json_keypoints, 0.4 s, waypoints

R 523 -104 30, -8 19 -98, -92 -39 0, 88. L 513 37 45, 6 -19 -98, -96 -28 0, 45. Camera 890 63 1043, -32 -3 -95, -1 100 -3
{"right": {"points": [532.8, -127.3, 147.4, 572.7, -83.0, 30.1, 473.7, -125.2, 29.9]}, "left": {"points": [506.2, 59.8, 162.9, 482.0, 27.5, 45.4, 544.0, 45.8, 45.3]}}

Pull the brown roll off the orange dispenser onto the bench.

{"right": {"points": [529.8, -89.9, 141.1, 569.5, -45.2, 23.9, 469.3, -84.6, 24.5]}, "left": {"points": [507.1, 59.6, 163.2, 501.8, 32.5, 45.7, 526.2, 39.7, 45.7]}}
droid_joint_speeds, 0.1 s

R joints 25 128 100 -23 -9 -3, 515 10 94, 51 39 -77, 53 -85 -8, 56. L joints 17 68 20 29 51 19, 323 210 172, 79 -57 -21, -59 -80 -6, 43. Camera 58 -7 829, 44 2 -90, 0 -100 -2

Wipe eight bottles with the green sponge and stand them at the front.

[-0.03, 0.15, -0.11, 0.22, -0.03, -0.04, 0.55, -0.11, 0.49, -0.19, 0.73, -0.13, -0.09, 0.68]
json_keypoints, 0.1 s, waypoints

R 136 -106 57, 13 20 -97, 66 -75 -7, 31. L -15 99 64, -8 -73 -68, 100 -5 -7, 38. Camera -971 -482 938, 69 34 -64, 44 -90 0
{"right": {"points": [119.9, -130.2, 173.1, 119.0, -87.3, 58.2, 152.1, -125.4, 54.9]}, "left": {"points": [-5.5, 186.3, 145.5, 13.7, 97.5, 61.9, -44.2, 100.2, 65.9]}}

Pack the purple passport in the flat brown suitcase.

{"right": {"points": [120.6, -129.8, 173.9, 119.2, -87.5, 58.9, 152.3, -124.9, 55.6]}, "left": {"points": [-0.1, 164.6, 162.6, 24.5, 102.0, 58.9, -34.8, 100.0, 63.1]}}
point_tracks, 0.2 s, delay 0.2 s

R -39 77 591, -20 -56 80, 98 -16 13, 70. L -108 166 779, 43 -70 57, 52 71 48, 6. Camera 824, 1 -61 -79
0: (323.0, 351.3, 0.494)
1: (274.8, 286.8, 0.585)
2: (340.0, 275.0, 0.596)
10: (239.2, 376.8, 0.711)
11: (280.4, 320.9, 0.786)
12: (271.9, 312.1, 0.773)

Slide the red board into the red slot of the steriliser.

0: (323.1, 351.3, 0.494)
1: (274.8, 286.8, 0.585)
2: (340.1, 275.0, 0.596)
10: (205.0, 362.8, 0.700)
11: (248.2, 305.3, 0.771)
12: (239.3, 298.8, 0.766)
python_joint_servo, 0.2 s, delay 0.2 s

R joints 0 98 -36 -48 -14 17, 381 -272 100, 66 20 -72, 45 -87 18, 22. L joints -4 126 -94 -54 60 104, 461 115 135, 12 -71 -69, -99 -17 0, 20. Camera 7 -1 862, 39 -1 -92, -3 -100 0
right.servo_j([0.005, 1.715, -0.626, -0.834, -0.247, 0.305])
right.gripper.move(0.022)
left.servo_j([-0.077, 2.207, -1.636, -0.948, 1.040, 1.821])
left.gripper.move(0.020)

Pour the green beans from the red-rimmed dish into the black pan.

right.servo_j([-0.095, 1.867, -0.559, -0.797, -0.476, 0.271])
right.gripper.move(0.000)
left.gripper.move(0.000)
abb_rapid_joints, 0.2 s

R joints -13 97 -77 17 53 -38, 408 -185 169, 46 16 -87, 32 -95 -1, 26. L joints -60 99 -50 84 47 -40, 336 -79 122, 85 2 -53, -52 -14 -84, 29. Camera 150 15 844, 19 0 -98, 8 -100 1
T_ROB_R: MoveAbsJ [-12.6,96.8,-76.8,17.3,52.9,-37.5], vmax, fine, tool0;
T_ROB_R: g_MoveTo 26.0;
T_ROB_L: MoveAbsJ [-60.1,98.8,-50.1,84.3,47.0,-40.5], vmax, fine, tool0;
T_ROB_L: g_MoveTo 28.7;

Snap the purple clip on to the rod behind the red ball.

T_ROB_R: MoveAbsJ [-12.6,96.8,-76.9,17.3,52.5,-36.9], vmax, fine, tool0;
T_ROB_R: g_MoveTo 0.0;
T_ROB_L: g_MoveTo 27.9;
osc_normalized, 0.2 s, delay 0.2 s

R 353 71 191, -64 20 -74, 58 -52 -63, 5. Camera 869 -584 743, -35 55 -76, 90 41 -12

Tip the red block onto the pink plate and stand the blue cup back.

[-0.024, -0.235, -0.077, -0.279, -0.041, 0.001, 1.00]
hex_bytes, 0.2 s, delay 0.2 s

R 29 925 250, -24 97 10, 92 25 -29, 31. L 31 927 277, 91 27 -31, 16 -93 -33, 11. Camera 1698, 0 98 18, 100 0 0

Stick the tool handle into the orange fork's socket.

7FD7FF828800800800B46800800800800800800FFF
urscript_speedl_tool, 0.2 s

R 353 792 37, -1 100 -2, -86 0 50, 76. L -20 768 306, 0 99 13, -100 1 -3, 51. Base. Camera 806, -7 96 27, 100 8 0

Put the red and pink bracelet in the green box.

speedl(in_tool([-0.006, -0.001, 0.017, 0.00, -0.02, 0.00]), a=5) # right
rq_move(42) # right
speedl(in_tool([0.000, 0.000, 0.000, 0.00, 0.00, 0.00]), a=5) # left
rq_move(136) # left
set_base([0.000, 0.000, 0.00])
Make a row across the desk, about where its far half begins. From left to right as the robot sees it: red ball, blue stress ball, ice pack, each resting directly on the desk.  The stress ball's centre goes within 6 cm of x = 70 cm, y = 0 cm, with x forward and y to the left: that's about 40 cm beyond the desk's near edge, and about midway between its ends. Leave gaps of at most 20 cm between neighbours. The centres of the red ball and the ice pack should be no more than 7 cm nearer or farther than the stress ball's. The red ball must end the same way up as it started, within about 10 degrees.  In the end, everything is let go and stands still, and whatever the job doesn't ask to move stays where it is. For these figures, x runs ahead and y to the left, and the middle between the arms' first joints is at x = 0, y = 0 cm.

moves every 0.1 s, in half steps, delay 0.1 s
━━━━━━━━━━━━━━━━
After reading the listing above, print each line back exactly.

json_keypoints, 0.4 s, waypoints

R 523 -104 30, -8 19 -98, -92 -39 0, 88. L 513 37 45, 6 -19 -98, -96 -28 0, 45. Camera 890 63 1043, -32 -3 -95, -1 100 -3
{"right": {"points": [532.8, -127.3, 147.4, 572.7, -83.0, 30.1, 473.7, -125.2, 29.9]}, "left": {"points": [506.2, 59.8, 162.9, 482.0, 27.5, 45.4, 544.0, 45.8, 45.3]}}

Pull the brown roll off the orange dispenser onto the bench.

{"right": {"points": [529.8, -89.9, 141.1, 569.5, -45.2, 23.9, 469.3, -84.6, 24.5]}, "left": {"points": [507.1, 59.6, 163.2, 501.8, 32.5, 45.7, 526.2, 39.7, 45.7]}}
droid_joint_speeds, 0.1 s

R joints 25 128 100 -23 -9 -3, 515 10 94, 51 39 -77, 53 -85 -8, 56. L joints 17 68 20 29 51 19, 323 210 172, 79 -57 -21, -59 -80 -6, 43. Camera 58 -7 829, 44 2 -90, 0 -100 -2

Wipe eight bottles with the green sponge and stand them at the front.

[-0.03, 0.15, -0.11, 0.22, -0.03, -0.04, 0.55, -0.11, 0.49, -0.19, 0.73, -0.13, -0.09, 0.68]
json_keypoints, 0.1 s, waypoints

R 136 -106 57, 13 20 -97, 66 -75 -7, 31. L -15 99 64, -8 -73 -68, 100 -5 -7, 38. Camera -971 -482 938, 69 34 -64, 44 -90 0
{"right": {"points": [119.9, -130.2, 173.1, 119.0, -87.3, 58.2, 152.1, -125.4, 54.9]}, "left": {"points": [-5.5, 186.3, 145.5, 13.7, 97.5, 61.9, -44.2, 100.2, 65.9]}}

Pack the purple passport in the flat brown suitcase.

{"right": {"points": [120.6, -129.8, 173.9, 119.2, -87.5, 58.9, 152.3, -124.9, 55.6]}, "left": {"points": [-0.1, 164.6, 162.6, 24.5, 102.0, 58.9, -34.8, 100.0, 63.1]}}
point_tracks, 0.2 s, delay 0.2 s

R -39 77 591, -20 -56 80, 98 -16 13, 70. L -108 166 779, 43 -70 57, 52 71 48, 6. Camera 824, 1 -61 -79
0: (323.0, 351.3, 0.494)
1: (274.8, 286.8, 0.585)
2: (340.0, 275.0, 0.596)
10: (239.2, 376.8, 0.711)
11: (280.4, 320.9, 0.786)
12: (271.9, 312.1, 0.773)

Slide the red board into the red slot of the steriliser.

0: (323.1, 351.3, 0.494)
1: (274.8, 286.8, 0.585)
2: (340.1, 275.0, 0.596)
10: (205.0, 362.8, 0.700)
11: (248.2, 305.3, 0.771)
12: (239.3, 298.8, 0.766)
python_joint_servo, 0.2 s, delay 0.2 s

R joints 0 98 -36 -48 -14 17, 381 -272 100, 66 20 -72, 45 -87 18, 22. L joints -4 126 -94 -54 60 104, 461 115 135, 12 -71 -69, -99 -17 0, 20. Camera 7 -1 862, 39 -1 -92, -3 -100 0
right.servo_j([0.005, 1.715, -0.626, -0.834, -0.247, 0.305])
right.gripper.move(0.022)
left.servo_j([-0.077, 2.207, -1.636, -0.948, 1.040, 1.821])
left.gripper.move(0.020)

Pour the green beans from the red-rimmed dish into the black pan.

right.servo_j([-0.095, 1.867, -0.559, -0.797, -0.476, 0.271])
right.gripper.move(0.000)
left.gripper.move(0.000)
abb_rapid_joints, 0.2 s

R joints -13 97 -77 17 53 -38, 408 -185 169, 46 16 -87, 32 -95 -1, 26. L joints -60 99 -50 84 47 -40, 336 -79 122, 85 2 -53, -52 -14 -84, 29. Camera 150 15 844, 19 0 -98, 8 -100 1
T_ROB_R: MoveAbsJ [-12.6,96.8,-76.8,17.3,52.9,-37.5], vmax, fine, tool0;
T_ROB_R: g_MoveTo 26.0;
T_ROB_L: MoveAbsJ [-60.1,98.8,-50.1,84.3,47.0,-40.5], vmax, fine, tool0;
T_ROB_L: g_MoveTo 28.7;

Snap the purple clip on to the rod behind the red ball.

T_ROB_R: MoveAbsJ [-12.6,96.8,-76.9,17.3,52.5,-36.9], vmax, fine, tool0;
T_ROB_R: g_MoveTo 0.0;
T_ROB_L: g_MoveTo 27.9;
osc_normalized, 0.2 s, delay 0.2 s

R 353 71 191, -64 20 -74, 58 -52 -63, 5. Camera 869 -584 743, -35 55 -76, 90 41 -12

Tip the red block onto the pink plate and stand the blue cup back.

[-0.024, -0.235, -0.077, -0.279, -0.041, 0.001, 1.00]
hex_bytes, 0.2 s, delay 0.2 s

R 29 925 250, -24 97 10, 92 25 -29, 31. L 31 927 277, 91 27 -31, 16 -93 -33, 11. Camera 1698, 0 98 18, 100 0 0

Stick the tool handle into the orange fork's socket.

7FD7FF828800800800B46800800800800800800FFF
urscript_speedl_tool, 0.2 s

R 353 792 37, -1 100 -2, -86 0 50, 76. L -20 768 306, 0 99 13, -100 1 -3, 51. Base. Camera 806, -7 96 27, 100 8 0

Put the red and pink bracelet in the green box.

speedl(in_tool([-0.006, -0.001, 0.017, 0.00, -0.02, 0.00]), a=5) # right
rq_move(42) # right
speedl(in_tool([0.000, 0.000, 0.000, 0.00, 0.00, 0.00]), a=5) # left
rq_move(136) # left
set_base([0.000, 0.000, 0.00])
Make a row across the desk, about where its far half begins. From left to right as the robot sees it: red ball, blue stress ball, ice pack, each resting directly on the desk.  The stress ball's centre goes within 6 cm of x = 70 cm, y = 0 cm, with x forward and y to the left: that's about 40 cm beyond the desk's near edge, and about midway between its ends. Leave gaps of at most 20 cm between neighbours. The centres of the red ball and the ice pack should be no more than 7 cm nearer or farther than the stress ball's. The red ball must end the same way up as it started, within about 10 degrees.  In the end, everything is let go and stands still, and whatever the job doesn't ask to move stays where it is. For these figures, x runs ahead and y to the left, and the middle between the arms' first joints is at x = 0, y = 0 cm.

moves every 0.1 s, in half steps, delay 0.1 s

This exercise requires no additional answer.